The negative political ads have started to surface in the run-up to the November 3 election, including in the Missouri governor’s race. Gov. Mike Parson, a Republican, faces State Auditor Nicole Galloway, a Democrat.
A television ad going after Galloway has been revised. The ad, produced by a political action committee backing Governor Parson, says “as auditor, Galloway flagrantly ignored ethics laws, failing to disclose her husband lobbied for state tax credits.” In a press call, Galloway says the ad is filled with lies.
“Let me be clear, no member of the Galloway family has ever lobbied the state of Missouri for tax credits on behalf of Veterans United Home Loans,” says Galloway. “The company itself has said so.”
Galloway says the PAC, called Uniting Missouri, is using “hit-and-run tactics.”
“They lie. They get caught lying, so they move onto the next lie,” says Galloway. They don’t think the media or the public is fast enough to stay ahead of their lies. I’m not going to play their game. I’m going to call it for what it is – a campaign of lies to distract voters from the governor’s incredible failure to lead our state through the biggest crisis we’ve faced in 100 years.”

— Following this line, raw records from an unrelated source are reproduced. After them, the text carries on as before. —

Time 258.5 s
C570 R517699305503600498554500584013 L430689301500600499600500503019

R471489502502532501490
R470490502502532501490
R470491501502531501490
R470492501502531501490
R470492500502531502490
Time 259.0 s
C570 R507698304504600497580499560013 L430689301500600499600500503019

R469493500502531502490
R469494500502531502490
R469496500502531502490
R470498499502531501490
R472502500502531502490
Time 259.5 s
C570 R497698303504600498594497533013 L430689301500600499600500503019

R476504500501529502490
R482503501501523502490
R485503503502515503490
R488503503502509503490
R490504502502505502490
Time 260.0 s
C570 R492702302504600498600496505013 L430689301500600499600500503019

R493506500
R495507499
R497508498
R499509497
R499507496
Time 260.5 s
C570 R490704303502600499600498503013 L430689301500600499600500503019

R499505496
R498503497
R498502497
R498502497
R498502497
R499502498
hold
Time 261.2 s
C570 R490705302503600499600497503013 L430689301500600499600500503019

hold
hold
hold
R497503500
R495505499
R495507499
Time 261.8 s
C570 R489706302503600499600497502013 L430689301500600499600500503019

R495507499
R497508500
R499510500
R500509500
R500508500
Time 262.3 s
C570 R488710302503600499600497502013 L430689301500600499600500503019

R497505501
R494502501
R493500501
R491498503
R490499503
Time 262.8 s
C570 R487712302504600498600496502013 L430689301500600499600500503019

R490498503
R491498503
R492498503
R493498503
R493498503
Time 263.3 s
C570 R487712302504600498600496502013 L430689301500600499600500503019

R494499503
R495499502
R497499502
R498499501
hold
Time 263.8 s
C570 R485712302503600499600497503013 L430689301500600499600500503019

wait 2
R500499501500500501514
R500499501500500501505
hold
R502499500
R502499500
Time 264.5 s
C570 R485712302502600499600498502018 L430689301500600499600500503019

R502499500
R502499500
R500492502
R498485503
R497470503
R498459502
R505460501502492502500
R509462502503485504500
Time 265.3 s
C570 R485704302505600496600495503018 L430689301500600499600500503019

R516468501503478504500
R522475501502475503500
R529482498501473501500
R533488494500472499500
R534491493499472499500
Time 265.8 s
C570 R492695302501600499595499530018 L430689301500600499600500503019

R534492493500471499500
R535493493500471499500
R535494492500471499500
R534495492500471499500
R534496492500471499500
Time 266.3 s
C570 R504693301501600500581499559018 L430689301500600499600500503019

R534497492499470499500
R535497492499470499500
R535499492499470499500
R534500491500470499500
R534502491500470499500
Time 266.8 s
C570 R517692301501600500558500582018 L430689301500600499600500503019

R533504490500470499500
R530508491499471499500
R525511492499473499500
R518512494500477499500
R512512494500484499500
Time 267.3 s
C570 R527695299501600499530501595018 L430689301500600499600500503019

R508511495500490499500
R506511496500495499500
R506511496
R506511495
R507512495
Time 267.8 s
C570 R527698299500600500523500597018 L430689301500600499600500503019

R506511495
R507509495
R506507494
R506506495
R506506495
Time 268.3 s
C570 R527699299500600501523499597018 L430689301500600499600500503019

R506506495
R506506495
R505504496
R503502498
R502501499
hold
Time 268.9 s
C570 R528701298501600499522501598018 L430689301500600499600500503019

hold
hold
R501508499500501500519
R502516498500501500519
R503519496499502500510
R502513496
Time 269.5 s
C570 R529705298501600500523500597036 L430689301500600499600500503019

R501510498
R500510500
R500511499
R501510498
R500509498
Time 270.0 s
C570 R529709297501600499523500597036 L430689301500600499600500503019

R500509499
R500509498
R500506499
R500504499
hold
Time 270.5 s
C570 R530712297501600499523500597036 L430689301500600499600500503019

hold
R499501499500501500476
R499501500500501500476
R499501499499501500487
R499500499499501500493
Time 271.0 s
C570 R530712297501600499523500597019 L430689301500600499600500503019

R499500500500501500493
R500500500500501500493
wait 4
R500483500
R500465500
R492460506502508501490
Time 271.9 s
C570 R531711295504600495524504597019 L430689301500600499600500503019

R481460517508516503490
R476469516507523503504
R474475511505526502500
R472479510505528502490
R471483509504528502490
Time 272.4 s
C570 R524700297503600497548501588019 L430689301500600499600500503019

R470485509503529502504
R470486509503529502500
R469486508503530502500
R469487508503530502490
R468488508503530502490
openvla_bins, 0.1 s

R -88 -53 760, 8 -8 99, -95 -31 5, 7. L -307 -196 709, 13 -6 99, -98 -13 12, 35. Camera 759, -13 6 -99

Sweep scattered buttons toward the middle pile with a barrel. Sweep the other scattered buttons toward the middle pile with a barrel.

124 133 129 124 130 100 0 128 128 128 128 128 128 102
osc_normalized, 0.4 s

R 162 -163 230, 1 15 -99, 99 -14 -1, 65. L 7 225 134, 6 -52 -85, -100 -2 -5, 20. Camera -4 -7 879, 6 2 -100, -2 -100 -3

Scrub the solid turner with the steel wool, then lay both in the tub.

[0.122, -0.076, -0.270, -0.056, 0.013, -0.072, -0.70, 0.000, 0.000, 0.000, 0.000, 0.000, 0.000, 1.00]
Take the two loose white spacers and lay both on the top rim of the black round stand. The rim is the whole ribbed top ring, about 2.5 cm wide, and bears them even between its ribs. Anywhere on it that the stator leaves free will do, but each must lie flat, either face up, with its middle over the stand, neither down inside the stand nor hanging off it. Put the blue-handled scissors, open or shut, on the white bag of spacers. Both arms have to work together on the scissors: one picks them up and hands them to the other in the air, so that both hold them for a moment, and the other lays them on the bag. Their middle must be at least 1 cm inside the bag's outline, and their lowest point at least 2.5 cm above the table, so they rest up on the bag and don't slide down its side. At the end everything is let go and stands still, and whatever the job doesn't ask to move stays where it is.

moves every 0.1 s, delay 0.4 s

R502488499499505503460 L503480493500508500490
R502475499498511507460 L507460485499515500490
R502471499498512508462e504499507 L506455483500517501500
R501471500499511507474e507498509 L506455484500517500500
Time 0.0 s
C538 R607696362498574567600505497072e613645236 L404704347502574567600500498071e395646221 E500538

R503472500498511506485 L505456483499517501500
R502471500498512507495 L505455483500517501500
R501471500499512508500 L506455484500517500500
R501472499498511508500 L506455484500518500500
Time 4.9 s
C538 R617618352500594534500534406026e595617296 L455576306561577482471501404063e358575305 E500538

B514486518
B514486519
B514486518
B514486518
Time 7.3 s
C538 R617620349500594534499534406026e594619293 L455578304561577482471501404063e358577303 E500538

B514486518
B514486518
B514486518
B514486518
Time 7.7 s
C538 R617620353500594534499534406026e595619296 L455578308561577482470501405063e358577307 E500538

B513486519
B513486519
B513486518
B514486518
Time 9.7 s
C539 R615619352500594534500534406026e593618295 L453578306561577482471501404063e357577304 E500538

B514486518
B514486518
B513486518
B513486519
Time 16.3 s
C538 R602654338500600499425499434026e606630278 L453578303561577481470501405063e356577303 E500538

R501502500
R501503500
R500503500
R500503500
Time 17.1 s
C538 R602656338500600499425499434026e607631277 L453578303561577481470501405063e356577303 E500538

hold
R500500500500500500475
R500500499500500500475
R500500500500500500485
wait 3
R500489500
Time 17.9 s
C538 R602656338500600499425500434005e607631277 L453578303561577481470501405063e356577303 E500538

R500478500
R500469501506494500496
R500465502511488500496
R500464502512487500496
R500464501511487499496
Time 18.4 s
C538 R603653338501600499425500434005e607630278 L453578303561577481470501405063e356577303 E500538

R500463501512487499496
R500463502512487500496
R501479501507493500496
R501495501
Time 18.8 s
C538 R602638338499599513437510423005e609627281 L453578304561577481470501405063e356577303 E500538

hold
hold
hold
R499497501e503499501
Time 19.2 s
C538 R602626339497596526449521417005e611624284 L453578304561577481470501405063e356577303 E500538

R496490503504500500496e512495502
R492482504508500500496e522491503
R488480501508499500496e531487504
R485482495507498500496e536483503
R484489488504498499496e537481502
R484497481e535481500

The Missouri Ethics Commission’s website lists the state auditor’s husband, Jon, as a registered lobbyist for the Mortgage Research Center, known as Veterans United Home Loans, from September 2013 to March 2015. According to the Missouri Accountability Portal that shows citizens how the state is spending their money, the company was awarded $11 million in state tax credits in 2013.
Michael Berg, a spokesman for political action committee Uniting Missouri, says the group voluntarily made minor tweaks to the ad.
Original ad: “Galloway fragrantly ignored ethics laws, failing to disclose her husband lobbied for state tax credits.”
New ad: “Galloway ignored ethics laws, failing to disclose her husband lobbied for a company that got state tax credits.”
In August, Missouri voters signed off on expanding government-funded Medicaid healthcare coverage to another 230,000 adults. Galloway has said she is concerned that Parson cannot be trusted to implement the expansion. She has said the governor would raise taxes to implement Medicaid expansion. Berg takes issue with that comment.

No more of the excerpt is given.